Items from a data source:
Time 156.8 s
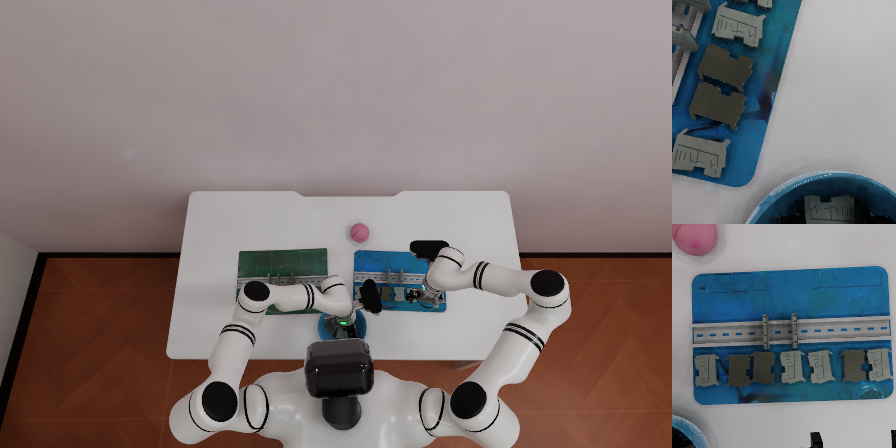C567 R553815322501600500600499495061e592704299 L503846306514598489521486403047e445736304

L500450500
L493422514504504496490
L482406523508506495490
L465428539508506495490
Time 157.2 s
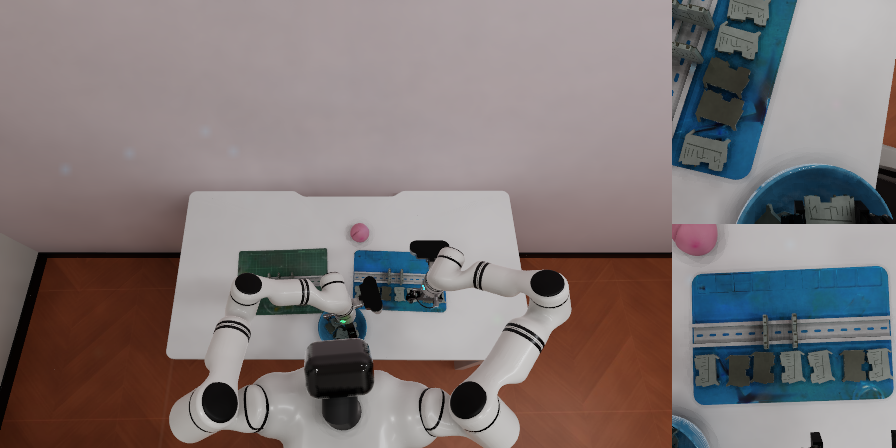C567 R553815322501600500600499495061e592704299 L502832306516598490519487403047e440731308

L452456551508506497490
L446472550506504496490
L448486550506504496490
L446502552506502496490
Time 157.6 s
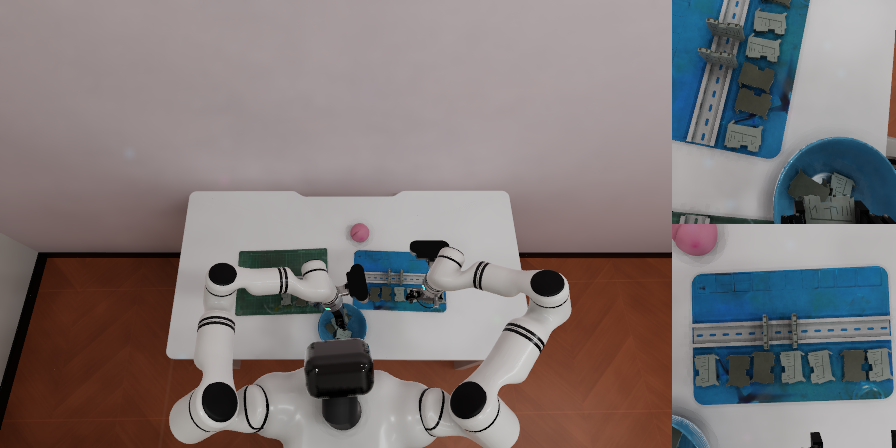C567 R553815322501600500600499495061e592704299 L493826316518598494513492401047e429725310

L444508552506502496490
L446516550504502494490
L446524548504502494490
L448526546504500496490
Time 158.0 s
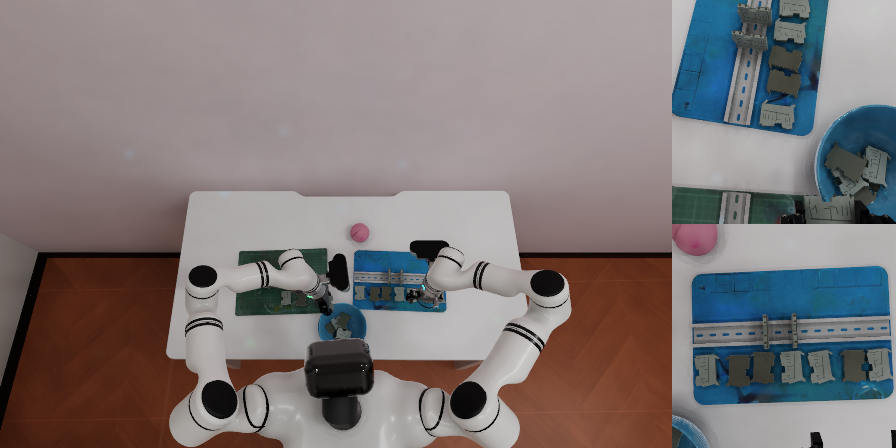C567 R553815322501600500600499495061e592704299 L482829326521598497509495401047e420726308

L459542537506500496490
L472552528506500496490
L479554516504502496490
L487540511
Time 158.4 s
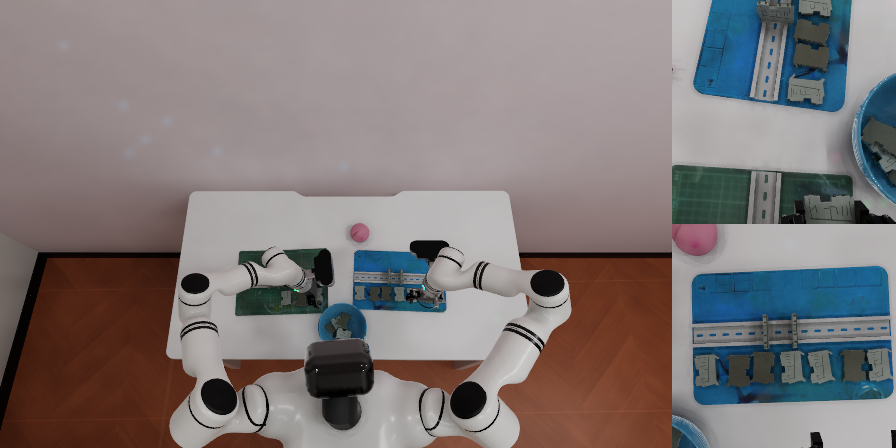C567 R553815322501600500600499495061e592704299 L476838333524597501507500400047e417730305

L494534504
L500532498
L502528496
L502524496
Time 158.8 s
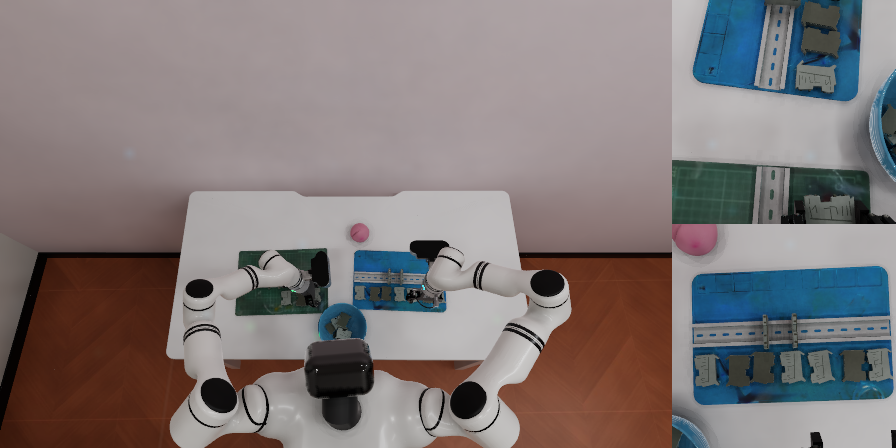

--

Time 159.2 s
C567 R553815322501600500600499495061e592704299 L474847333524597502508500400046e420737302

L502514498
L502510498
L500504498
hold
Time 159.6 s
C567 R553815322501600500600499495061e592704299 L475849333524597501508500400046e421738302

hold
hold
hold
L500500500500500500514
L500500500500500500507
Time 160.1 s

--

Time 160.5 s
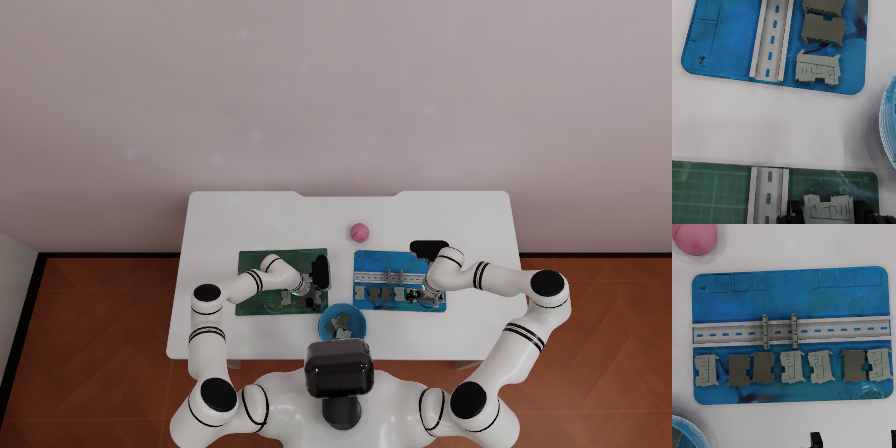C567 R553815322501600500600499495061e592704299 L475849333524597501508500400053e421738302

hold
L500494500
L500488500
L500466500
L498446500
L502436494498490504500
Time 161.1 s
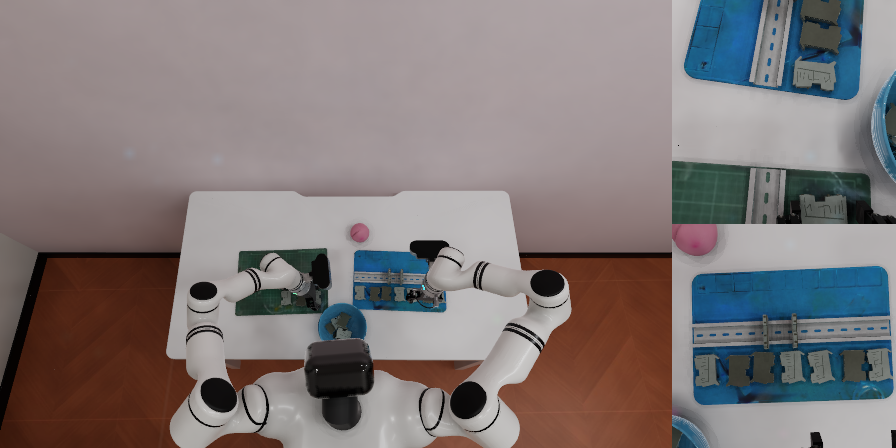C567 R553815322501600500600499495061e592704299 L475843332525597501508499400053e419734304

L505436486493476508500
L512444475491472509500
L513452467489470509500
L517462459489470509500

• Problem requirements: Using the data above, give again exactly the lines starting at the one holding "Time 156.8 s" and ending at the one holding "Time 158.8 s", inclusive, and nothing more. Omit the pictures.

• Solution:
Time 156.8 s
C567 R553815322501600500600499495061e592704299 L503846306514598489521486403047e445736304

L500450500
L493422514504504496490
L482406523508506495490
L465428539508506495490
Time 157.2 s
C567 R553815322501600500600499495061e592704299 L502832306516598490519487403047e440731308

L452456551508506497490
L446472550506504496490
L448486550506504496490
L446502552506502496490
Time 157.6 s
C567 R553815322501600500600499495061e592704299 L493826316518598494513492401047e429725310

L444508552506502496490
L446516550504502494490
L446524548504502494490
L448526546504500496490
Time 158.0 s
C567 R553815322501600500600499495061e592704299 L482829326521598497509495401047e420726308

L459542537506500496490
L472552528506500496490
L479554516504502496490
L487540511
Time 158.4 s
C567 R553815322501600500600499495061e592704299 L476838333524597501507500400047e417730305

L494534504
L500532498
L502528496
L502524496
Time 158.8 s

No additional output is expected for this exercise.